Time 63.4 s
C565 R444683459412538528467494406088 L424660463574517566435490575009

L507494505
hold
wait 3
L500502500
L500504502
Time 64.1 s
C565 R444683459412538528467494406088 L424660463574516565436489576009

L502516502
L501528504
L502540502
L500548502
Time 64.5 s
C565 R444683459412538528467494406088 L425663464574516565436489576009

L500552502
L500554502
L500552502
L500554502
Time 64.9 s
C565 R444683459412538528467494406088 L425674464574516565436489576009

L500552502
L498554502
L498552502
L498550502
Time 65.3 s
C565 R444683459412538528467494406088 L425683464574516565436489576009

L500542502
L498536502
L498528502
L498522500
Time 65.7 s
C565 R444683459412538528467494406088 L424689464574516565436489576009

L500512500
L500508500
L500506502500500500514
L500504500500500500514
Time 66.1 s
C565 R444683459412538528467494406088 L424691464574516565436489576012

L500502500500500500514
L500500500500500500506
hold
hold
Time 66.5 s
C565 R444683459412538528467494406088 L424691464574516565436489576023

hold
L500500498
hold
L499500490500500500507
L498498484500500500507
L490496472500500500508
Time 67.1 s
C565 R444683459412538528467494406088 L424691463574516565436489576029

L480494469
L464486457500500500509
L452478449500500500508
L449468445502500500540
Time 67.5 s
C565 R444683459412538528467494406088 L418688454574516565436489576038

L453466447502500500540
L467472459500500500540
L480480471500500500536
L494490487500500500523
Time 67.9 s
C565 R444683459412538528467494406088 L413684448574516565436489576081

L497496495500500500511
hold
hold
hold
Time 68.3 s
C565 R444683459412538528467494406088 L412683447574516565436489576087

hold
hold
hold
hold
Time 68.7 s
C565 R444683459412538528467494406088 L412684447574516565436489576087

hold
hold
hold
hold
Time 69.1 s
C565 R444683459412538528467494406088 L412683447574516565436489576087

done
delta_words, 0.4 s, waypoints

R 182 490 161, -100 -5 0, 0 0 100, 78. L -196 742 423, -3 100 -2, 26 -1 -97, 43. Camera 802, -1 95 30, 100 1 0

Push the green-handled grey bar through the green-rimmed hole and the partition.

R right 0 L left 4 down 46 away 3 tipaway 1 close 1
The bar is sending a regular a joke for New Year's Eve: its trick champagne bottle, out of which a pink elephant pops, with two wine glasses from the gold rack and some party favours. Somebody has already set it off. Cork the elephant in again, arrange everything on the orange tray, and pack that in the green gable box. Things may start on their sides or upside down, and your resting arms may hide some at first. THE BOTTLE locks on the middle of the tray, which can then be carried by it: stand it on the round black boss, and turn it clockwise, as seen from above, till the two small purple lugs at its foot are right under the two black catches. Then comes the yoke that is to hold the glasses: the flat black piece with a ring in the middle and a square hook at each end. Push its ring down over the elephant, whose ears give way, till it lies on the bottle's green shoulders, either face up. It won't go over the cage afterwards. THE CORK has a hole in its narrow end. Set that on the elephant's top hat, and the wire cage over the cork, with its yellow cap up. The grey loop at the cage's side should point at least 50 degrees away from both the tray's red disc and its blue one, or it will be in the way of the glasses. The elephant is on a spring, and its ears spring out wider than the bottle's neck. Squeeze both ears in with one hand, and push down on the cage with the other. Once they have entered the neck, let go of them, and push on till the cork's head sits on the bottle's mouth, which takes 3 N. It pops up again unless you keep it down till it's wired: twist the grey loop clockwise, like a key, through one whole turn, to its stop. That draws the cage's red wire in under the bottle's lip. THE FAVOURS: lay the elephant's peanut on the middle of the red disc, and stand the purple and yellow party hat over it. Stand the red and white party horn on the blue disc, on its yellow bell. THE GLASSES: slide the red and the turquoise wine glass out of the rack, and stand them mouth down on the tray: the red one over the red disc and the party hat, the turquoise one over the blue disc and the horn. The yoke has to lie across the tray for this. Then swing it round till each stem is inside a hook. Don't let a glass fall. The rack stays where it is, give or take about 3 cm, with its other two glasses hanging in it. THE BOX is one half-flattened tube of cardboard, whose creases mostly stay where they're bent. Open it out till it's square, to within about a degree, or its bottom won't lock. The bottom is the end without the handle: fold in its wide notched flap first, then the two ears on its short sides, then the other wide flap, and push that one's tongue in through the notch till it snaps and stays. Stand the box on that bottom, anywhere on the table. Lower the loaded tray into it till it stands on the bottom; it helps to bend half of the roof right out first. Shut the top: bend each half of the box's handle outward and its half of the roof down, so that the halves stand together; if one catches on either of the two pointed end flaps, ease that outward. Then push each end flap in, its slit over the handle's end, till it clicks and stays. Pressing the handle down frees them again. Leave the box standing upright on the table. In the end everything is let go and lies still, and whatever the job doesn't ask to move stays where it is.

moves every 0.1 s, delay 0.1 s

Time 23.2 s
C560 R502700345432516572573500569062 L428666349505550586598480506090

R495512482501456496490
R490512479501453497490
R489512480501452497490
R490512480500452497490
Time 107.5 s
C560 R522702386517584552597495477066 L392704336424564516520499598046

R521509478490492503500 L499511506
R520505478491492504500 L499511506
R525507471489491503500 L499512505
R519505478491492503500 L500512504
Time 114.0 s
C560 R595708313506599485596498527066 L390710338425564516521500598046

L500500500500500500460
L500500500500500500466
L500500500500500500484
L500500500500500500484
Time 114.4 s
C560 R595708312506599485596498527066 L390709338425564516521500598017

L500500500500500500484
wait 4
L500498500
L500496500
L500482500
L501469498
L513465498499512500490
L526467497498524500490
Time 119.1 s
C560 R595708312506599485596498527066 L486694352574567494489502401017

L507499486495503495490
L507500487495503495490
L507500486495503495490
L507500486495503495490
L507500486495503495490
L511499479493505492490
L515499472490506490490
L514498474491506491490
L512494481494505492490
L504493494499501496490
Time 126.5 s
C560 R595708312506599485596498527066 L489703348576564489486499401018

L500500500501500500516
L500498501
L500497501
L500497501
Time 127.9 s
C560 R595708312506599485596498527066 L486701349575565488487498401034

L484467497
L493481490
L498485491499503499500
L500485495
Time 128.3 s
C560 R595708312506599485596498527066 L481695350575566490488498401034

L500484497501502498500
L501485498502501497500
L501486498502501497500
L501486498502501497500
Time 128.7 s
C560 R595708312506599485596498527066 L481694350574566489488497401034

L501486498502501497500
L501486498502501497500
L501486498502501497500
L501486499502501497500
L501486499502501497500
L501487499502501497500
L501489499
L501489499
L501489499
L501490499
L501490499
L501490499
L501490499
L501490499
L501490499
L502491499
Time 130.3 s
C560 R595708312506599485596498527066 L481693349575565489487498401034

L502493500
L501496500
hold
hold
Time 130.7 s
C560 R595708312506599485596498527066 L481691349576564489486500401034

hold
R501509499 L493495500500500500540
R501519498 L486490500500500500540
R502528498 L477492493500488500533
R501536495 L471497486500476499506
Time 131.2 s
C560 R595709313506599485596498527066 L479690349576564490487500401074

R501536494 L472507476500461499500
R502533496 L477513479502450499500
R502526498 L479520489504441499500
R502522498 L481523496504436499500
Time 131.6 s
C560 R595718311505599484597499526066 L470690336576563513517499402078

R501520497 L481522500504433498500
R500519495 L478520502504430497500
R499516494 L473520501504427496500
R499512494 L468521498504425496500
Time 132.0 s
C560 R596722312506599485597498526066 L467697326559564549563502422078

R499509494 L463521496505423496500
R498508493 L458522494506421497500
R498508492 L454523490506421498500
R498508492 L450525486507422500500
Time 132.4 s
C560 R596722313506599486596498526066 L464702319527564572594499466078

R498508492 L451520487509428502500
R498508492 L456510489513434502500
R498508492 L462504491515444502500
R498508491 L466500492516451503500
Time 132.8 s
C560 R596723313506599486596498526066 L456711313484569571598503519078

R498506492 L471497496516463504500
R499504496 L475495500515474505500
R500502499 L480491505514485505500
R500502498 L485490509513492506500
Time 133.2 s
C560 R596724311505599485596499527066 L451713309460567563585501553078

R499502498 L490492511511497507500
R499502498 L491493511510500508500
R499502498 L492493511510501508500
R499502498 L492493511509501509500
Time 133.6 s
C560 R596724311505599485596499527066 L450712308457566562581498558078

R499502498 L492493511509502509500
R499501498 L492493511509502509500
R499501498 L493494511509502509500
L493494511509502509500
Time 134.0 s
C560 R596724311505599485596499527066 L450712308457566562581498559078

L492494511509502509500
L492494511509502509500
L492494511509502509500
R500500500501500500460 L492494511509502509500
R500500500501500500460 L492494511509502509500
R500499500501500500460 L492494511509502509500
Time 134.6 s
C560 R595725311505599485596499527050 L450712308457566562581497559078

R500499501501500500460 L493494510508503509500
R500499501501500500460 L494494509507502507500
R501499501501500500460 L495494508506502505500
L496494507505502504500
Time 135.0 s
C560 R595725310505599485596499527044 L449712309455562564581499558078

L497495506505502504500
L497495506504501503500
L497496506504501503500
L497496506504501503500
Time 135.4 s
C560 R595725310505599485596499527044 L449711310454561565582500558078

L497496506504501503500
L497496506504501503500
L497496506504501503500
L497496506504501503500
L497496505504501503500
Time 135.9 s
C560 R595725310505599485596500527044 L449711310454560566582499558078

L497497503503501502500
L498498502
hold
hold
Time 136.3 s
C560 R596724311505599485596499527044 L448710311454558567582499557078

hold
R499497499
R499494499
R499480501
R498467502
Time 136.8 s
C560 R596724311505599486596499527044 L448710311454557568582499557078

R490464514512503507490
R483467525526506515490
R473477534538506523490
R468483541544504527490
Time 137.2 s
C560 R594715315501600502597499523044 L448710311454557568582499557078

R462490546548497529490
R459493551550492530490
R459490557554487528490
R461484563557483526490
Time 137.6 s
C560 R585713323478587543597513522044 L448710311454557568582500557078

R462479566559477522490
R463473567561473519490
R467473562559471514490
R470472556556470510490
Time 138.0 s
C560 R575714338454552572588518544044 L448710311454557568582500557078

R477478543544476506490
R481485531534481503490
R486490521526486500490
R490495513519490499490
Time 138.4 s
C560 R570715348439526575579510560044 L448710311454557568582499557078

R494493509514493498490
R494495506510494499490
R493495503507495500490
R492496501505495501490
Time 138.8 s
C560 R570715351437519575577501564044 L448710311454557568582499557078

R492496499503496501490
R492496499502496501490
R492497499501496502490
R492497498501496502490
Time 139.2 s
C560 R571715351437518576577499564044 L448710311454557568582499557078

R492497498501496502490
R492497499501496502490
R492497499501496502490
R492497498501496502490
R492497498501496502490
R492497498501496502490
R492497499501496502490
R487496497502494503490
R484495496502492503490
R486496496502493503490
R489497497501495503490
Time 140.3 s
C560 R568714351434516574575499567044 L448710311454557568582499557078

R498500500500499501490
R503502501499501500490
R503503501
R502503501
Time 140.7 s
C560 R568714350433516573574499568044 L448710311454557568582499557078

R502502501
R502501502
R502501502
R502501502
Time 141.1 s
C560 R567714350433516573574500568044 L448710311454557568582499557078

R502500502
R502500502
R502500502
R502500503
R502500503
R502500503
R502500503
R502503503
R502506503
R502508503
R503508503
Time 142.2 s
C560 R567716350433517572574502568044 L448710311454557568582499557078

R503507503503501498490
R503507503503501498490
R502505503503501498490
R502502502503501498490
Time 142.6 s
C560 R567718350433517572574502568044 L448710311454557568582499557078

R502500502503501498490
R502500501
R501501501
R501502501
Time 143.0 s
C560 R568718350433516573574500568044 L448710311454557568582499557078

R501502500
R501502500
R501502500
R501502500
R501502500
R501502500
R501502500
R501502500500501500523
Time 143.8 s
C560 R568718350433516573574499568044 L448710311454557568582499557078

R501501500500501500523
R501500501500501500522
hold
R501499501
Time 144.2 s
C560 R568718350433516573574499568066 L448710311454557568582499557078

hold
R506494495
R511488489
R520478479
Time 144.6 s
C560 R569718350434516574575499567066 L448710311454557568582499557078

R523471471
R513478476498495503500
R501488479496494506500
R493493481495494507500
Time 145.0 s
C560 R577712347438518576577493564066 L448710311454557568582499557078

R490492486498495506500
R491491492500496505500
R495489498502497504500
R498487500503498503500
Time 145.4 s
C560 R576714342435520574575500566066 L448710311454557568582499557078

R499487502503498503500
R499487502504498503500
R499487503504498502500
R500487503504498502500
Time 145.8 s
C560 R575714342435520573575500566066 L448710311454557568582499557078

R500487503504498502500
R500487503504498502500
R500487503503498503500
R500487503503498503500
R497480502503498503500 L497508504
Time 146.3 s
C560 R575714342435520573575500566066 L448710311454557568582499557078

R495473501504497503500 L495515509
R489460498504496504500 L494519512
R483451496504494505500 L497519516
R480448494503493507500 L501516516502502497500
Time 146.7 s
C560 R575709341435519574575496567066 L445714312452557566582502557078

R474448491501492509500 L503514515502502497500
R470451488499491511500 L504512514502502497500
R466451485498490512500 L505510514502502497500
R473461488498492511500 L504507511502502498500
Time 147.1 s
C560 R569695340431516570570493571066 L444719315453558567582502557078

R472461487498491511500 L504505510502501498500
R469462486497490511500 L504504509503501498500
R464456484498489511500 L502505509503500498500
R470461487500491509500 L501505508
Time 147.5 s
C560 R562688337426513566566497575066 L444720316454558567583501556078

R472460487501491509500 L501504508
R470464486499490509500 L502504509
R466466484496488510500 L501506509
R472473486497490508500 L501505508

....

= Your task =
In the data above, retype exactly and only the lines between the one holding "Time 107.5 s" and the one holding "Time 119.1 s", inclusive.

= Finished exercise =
Time 107.5 s
C560 R522702386517584552597495477066 L392704336424564516520499598046

R521509478490492503500 L499511506
R520505478491492504500 L499511506
R525507471489491503500 L499512505
R519505478491492503500 L500512504
Time 114.0 s
C560 R595708313506599485596498527066 L390710338425564516521500598046

L500500500500500500460
L500500500500500500466
L500500500500500500484
L500500500500500500484
Time 114.4 s
C560 R595708312506599485596498527066 L390709338425564516521500598017

L500500500500500500484
wait 4
L500498500
L500496500
L500482500
L501469498
L513465498499512500490
L526467497498524500490
Time 119.1 s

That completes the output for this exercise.